For years, I taught students in my dog-training classes that the most vital skill they’d need to develop was timing. Timing your marker signals (e.g., clickers) to pinpoint a dog’s desirable behaviors and timing your rewards (e.g., food treats) so that they occur immediately after a dog’s desirable behavior vastly improves the efficiency of training. To help my students master accurate timing, I regularly ask them to practice using their clickers to mark fleeting instances of behavior, such as the moment an actor in a TV show turns his head to the left or raises his arm above waist level.
But I no longer believe timing is a trainer’s most vital skill. In order to develop precise timing, trainers first need a much more basic skill: seeing. We must learn to see what our dogs are actually doing. (A blind friend, who happens to be an outstanding horse trainer, reminds me that “seeing” isn’t really the best term; “perceiving,” with any sensory modality, is actually more correct.)
Seeing sounds easy. After all, we “see” our dogs all the time. Rarely, though, do we spend time just sitting back and watching how they move, noting what behaviors they do most often, discerning patterns or sequences of actions. This seems so passive, especially when what we typically want to do while training is be active: issuing commands, luring or prompting, physically guiding the dogs to do what we want. In doing so, we tend to miss all sorts of subtle movements in our dogs — turning the head away, showing the whites of the eyes, dropping a tail, rising up on the front of the paws, yawning, lifting the whiskers, and many more – which can indicate how they’re feeling in various situations.
Try conducting a brief experiment. For five minutes a day for one week, become an ethologist (i.e., a scientist who studies the behavior of animals in natural settings), following in the footsteps of Konrad Lorenz or Jane Goodall. But instead of observing the behavior of geese or chimps, observe the behavior of your dog. Pick a time when he is likely to be active, not napping. You could let him into your fenced yard and watch from an inside window. You could pretend to be talking on the phone in the kitchen, but instead be spying on his movements in the living room. If you have a single dog, you might consider inviting a doggie friend over to instigate playing and activity.

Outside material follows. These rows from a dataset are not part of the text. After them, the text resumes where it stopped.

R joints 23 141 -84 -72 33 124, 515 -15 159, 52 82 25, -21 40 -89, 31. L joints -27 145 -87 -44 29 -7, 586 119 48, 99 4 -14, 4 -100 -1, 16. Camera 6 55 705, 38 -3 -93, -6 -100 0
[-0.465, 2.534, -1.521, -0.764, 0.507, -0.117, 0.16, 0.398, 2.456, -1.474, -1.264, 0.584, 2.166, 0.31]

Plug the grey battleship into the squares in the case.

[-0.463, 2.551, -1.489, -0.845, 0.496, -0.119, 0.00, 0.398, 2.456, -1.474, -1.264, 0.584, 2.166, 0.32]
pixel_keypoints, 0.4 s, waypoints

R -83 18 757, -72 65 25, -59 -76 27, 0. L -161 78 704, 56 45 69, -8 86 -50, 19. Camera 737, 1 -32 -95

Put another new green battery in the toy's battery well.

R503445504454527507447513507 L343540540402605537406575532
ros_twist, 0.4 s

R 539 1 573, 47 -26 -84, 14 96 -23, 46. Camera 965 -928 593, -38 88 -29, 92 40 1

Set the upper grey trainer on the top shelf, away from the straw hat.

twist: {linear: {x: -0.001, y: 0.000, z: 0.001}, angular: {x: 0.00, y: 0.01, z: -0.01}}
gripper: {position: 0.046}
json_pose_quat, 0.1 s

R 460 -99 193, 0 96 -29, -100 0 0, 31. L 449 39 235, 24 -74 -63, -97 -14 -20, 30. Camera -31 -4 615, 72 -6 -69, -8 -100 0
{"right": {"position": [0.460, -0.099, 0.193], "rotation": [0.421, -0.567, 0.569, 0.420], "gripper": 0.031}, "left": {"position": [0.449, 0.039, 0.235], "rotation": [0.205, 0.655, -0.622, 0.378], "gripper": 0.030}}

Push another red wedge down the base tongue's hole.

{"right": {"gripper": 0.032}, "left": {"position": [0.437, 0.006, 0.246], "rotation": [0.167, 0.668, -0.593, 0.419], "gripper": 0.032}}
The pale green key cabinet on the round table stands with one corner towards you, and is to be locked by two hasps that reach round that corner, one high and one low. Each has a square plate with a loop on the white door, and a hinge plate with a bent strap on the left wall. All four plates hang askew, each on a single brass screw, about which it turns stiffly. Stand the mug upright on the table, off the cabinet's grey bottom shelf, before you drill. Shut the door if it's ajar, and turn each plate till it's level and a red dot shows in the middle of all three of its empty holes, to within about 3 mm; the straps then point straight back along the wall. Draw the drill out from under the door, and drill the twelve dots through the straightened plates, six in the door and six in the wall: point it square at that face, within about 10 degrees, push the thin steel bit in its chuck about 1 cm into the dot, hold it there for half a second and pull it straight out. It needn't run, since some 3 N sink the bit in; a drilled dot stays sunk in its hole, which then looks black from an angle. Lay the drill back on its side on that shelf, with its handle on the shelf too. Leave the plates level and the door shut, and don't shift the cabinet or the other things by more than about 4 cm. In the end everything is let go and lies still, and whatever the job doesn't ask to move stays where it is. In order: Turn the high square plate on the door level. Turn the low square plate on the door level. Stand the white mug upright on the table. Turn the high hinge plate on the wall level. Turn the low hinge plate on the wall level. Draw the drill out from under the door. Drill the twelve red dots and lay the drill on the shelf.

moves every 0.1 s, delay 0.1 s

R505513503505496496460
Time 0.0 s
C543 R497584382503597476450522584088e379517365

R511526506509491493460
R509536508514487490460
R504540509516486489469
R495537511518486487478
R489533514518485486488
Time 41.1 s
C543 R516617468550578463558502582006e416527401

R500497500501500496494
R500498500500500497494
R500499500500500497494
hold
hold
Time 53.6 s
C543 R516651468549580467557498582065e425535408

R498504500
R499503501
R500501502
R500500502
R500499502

Use a notepad and pen, a laptop computer, or your smart-phone’s voice recorder to list the behaviors you see over the course of five minutes. For example, you could note what your dog is doing at at the end of each 30-second period. Pay attention to both the dog’s entire body and to all his separate body parts: head, tail, ears, mouth, legs and eyes. Also listen for vocalizations; barking, yipping, howling and growling are behaviors too.

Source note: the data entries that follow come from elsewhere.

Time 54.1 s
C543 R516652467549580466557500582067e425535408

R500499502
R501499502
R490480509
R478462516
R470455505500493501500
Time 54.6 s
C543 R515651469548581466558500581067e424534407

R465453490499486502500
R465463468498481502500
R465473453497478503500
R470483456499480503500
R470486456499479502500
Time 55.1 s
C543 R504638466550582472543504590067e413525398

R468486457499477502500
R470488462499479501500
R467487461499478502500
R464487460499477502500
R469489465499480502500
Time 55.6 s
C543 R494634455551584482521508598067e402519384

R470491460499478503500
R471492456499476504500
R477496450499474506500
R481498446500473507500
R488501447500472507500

This list of behaviors is a partial ethogram for your dog. It provides a description of the range of movements your dog does without any input from you. You will notice that many of these behaviors are useful (e.g., sitting, approaching you) or cute (e.g., cocking the head, spinning in a circle).
Now for the next week, conduct your second experiment. This time, you’ll spend five minutes a day for a week being a behaviorist like B.F Skinner. Choose one of the desirable movements your dog makes. It doesn’t matter whether it’s serious or silly. Two behaviors I suggest to students for this exercise are 1) lying down or 2) lowering the chest to the ground in a bowing motion, while the back legs remain straight. Use a click sound (or some alternate acoustic marker such as the spoken word “yes”) to mark the exact instant your dog does this behavior. Pretend you’re taking a picture with the clicker; imagine that your thumb pressing the clicker button is actually pressing the button on a camera photographing the desired behavior. Follow each click (or “yes”) by giving your dog a tiny food treat. You can throw the treat on the ground or hand it to your dog or toss it for him to catch.

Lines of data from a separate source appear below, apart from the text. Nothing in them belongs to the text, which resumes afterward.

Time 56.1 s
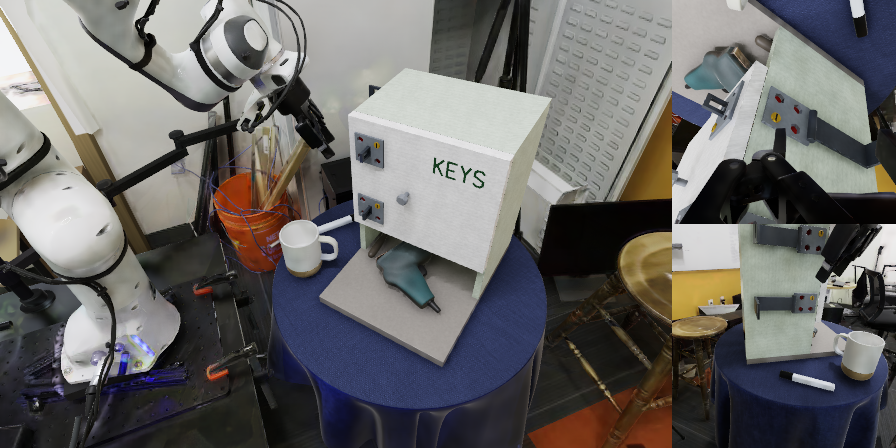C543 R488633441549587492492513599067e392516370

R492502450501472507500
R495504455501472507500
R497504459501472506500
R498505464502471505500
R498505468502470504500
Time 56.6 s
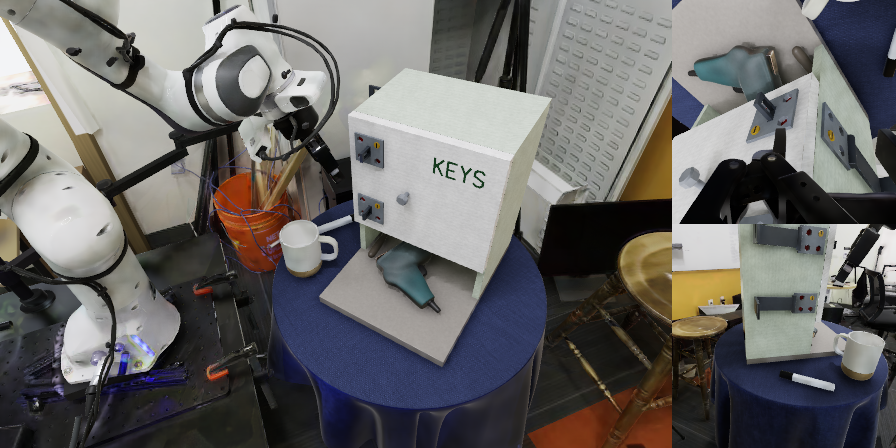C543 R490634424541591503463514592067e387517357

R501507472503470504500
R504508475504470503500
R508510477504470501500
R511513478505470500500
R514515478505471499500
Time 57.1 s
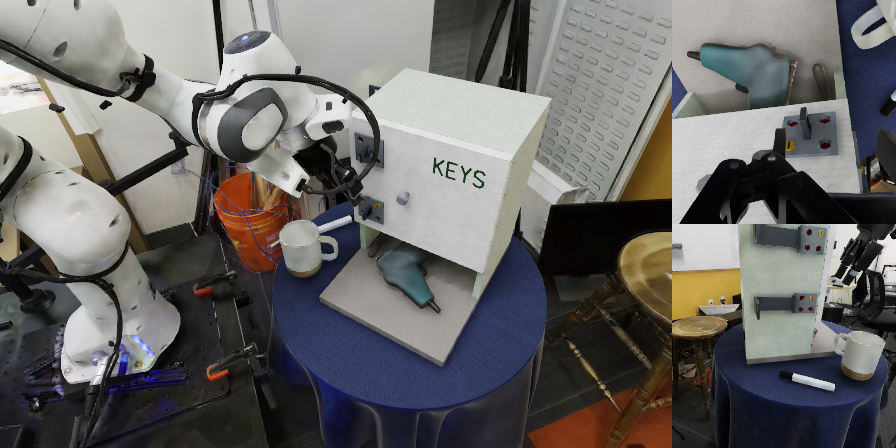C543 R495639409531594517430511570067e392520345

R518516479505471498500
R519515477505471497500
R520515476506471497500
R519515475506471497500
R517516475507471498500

Over the course of the week, you should notice your dog’s behavior change as a result of your clicking and treating, that is, your reinforcement of the chosen behavior. You will see the frequency of your chosen behavior increase. Your dog should be lying down, or bowing, or whatever you chose, more often. This means you are well on your way to having an “good manners” behavior or a trick on cue, ready to “fire” when you ask for it.
This technique of being quiet and still while watching your dog, scanning for behaviors to click and treat, is called capturing. It’s an incredibly clear way to communicate to your dog which behaviors you like. Just remember the basic rule: any behaviors you click and then treat, you’ll see more of. Those behaviors will become more frequent, and possibly more intense and longer in duration too.
By simply taking the time to observe your dog’s varied behaviors, and then choosing a few you want to reinforce, you’ll have laid the groundwork for a powerful training program. Besides, watching your dog is so much fun, you’ll likely find yourself doing it more, looking for opportunities to capture great behaviors.